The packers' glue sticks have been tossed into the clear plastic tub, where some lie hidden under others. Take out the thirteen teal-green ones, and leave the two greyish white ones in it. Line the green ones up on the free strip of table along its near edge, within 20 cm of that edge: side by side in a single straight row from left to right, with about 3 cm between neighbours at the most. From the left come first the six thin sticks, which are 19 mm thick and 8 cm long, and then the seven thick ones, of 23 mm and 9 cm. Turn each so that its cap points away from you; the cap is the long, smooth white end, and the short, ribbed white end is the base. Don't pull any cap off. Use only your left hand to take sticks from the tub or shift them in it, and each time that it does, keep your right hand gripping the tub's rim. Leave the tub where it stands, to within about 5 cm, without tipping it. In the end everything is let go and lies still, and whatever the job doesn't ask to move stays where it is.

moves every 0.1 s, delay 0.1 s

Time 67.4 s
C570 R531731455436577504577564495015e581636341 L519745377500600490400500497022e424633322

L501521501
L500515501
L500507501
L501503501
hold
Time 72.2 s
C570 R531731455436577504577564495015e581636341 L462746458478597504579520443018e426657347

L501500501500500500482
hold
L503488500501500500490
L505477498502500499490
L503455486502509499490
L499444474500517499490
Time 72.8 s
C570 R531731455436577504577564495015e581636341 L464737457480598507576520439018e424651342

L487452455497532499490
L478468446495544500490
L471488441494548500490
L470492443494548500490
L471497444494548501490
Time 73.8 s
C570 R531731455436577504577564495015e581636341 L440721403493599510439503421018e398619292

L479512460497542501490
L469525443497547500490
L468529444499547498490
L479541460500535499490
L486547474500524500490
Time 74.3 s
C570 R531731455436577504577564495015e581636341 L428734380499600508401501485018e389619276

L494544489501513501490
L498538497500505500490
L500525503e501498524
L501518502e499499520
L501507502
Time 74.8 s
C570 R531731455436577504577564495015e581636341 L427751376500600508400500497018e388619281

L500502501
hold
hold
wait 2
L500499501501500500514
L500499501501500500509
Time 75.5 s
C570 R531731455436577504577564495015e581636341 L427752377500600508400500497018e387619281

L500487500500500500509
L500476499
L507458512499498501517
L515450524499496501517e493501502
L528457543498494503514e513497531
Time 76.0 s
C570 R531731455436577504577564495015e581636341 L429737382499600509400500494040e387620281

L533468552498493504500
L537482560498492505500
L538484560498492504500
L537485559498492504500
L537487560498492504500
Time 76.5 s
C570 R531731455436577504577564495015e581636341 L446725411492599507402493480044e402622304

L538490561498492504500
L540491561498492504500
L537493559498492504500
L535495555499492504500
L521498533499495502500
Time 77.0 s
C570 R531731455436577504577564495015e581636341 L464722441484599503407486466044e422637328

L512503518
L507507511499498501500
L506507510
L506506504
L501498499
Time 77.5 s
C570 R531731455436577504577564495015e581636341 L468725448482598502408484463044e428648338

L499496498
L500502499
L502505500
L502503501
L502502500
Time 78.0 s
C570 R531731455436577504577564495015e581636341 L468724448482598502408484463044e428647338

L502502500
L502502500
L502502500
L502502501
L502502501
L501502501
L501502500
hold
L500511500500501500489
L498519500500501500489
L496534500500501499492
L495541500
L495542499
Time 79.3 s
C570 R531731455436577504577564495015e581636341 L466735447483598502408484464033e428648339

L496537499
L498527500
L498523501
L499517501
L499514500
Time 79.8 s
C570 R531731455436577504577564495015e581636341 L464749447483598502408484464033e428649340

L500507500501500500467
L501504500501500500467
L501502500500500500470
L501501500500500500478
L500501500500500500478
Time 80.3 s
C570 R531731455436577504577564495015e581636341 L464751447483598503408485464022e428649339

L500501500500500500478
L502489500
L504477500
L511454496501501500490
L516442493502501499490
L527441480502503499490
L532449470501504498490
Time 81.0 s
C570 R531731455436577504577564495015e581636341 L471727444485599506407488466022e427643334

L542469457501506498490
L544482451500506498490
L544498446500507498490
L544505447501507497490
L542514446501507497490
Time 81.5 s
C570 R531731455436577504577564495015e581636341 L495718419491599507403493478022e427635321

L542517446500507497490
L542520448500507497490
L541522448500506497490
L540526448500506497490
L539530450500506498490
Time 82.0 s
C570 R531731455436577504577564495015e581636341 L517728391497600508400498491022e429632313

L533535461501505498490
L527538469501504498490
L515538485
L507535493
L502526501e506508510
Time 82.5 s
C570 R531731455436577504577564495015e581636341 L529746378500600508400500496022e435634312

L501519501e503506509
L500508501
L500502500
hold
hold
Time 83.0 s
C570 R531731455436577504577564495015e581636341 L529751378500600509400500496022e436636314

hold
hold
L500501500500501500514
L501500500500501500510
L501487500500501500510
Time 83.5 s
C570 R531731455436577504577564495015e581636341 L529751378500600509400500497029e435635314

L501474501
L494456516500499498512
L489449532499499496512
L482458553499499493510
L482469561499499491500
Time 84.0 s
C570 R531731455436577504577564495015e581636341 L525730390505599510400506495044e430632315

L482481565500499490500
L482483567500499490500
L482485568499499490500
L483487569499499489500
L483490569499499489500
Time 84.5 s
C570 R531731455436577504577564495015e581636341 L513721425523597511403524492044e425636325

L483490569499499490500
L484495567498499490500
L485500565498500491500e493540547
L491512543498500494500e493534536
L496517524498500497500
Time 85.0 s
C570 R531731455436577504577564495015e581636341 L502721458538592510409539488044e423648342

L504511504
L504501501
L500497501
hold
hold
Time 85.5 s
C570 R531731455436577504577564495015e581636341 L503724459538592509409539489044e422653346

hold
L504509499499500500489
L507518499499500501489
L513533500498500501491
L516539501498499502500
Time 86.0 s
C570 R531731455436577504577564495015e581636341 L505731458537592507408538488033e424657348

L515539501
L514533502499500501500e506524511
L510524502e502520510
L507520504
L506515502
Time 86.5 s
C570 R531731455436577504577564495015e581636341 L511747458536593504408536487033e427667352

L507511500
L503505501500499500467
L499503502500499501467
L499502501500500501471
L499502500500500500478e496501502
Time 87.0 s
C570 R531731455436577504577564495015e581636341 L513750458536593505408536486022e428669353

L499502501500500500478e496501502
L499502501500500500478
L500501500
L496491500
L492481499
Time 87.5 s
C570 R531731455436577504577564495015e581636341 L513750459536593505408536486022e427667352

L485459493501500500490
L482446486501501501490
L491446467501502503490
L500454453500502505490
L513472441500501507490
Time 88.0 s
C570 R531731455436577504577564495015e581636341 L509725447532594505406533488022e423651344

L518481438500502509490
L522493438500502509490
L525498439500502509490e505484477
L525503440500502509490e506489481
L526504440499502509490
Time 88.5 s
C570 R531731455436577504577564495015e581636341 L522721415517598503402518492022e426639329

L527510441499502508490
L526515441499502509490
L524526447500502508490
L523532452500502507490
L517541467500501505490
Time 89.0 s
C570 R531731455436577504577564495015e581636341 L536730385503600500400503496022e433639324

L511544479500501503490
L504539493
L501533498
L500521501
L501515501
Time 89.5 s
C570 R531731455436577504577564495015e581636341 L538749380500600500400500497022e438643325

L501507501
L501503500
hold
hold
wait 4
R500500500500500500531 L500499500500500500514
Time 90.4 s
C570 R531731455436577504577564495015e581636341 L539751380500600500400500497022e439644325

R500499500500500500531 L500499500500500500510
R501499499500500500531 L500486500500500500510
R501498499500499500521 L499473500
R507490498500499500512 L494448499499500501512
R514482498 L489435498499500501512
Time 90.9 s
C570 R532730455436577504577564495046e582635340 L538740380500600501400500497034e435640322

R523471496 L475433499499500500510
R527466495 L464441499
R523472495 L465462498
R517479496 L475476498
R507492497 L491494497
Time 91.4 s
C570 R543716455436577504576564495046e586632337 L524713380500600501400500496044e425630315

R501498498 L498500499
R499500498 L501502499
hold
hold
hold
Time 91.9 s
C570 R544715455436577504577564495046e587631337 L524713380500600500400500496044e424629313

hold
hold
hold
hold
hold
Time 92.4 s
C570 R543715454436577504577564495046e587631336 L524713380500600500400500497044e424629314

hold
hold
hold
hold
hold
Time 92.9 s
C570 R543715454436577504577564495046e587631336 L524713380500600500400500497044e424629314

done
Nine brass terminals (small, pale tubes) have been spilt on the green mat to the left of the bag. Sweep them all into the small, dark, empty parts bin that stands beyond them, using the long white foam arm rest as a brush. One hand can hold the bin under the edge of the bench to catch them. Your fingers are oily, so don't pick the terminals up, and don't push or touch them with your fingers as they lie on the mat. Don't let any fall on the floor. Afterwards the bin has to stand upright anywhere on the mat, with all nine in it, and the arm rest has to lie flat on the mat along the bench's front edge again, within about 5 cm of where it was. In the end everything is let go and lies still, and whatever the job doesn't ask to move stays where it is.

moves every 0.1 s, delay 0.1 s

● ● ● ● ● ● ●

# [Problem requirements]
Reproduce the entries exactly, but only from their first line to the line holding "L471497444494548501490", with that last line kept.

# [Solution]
The packers' glue sticks have been tossed into the clear plastic tub, where some lie hidden under others. Take out the thirteen teal-green ones, and leave the two greyish white ones in it. Line the green ones up on the free strip of table along its near edge, within 20 cm of that edge: side by side in a single straight row from left to right, with about 3 cm between neighbours at the most. From the left come first the six thin sticks, which are 19 mm thick and 8 cm long, and then the seven thick ones, of 23 mm and 9 cm. Turn each so that its cap points away from you; the cap is the long, smooth white end, and the short, ribbed white end is the base. Don't pull any cap off. Use only your left hand to take sticks from the tub or shift them in it, and each time that it does, keep your right hand gripping the tub's rim. Leave the tub where it stands, to within about 5 cm, without tipping it. In the end everything is let go and lies still, and whatever the job doesn't ask to move stays where it is.

moves every 0.1 s, delay 0.1 s

Time 67.4 s
C570 R531731455436577504577564495015e581636341 L519745377500600490400500497022e424633322

L501521501
L500515501
L500507501
L501503501
hold
Time 72.2 s
C570 R531731455436577504577564495015e581636341 L462746458478597504579520443018e426657347

L501500501500500500482
hold
L503488500501500500490
L505477498502500499490
L503455486502509499490
L499444474500517499490
Time 72.8 s
C570 R531731455436577504577564495015e581636341 L464737457480598507576520439018e424651342

L487452455497532499490
L478468446495544500490
L471488441494548500490
L470492443494548500490
L471497444494548501490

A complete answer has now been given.